Back in 2011, I started rating all the movies I was watching. First, I rated all the movies I knew I had already watched, and then keeping up with the practice. I started this because I would get confused whether I had already watched a particular movie or not. Now, I just check IMDb, and if I have already rated it, then I have watched it. With almost 10 years of ratings data available to me now; I think it would be really cool to visualize it and see my movie-watching stats!
All the data visualization is done using Google Data Studio and the report is embedded below. If you have trouble viewing it, you can view it in a new window. It works best on a large screen (not really mobile-friendly). Under the report, I have also written a bit about the process.
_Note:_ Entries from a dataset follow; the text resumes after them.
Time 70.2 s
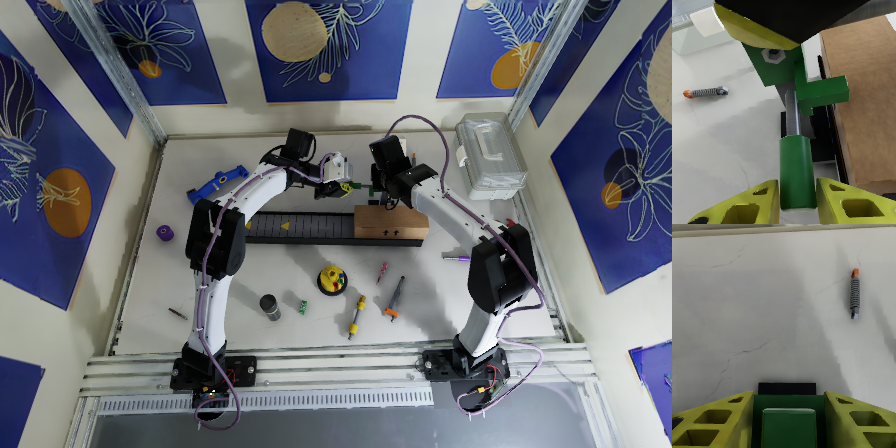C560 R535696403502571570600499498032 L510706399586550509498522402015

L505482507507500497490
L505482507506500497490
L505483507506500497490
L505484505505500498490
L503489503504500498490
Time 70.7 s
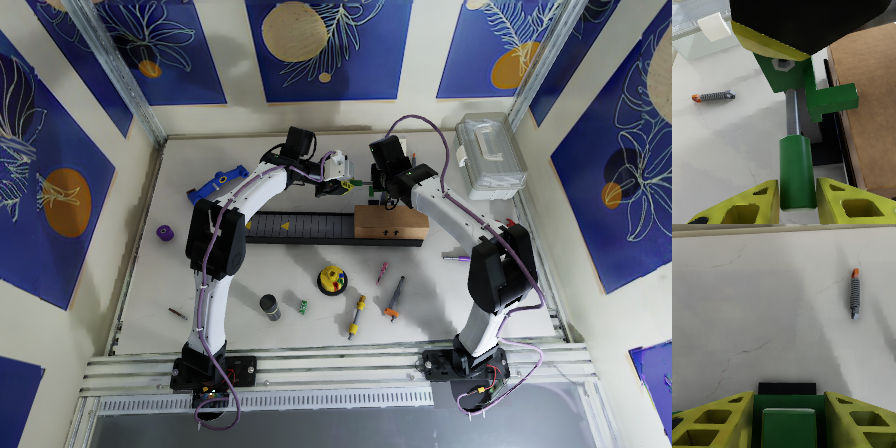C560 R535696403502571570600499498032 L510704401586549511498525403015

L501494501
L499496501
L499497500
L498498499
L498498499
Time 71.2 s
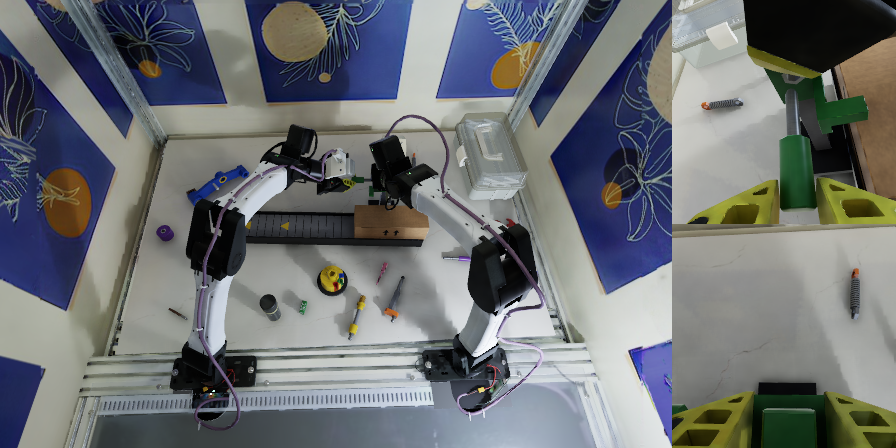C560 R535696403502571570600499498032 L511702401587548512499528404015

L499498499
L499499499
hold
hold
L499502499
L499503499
Visualizing movie ratings data sounds very simple, but there were a few hoops I had to jump over. The data I had was an export of My Ratings list from IMDb. It gives me a unique ID for each movie, the movie title, my rating, IMDb rating, number of votes, year of release, genres, release date, and director(s). One important piece of information it didn’t give me, was actors.
To get this additional data, I used the OMDb API. It is very similar to IMDb, but has a free API with a daily limit of 1000 calls. Luckily, my list only had 987 movies. To combine my IMDb data and OMDb data, I used Python with Jupyter Notebooks and Pandas to run the API calls, split my data and then join it all into one large dataset to get all my movie-watching stats in one place.
There were a few elements I was hoping to use Google Data Studio’s custom fields for. But, for some reason, it wouldn’t let me (even though it works in the Data Explorer). I suspect this is a bug on Google’s part but I got around it using some additional calculations in the dataset.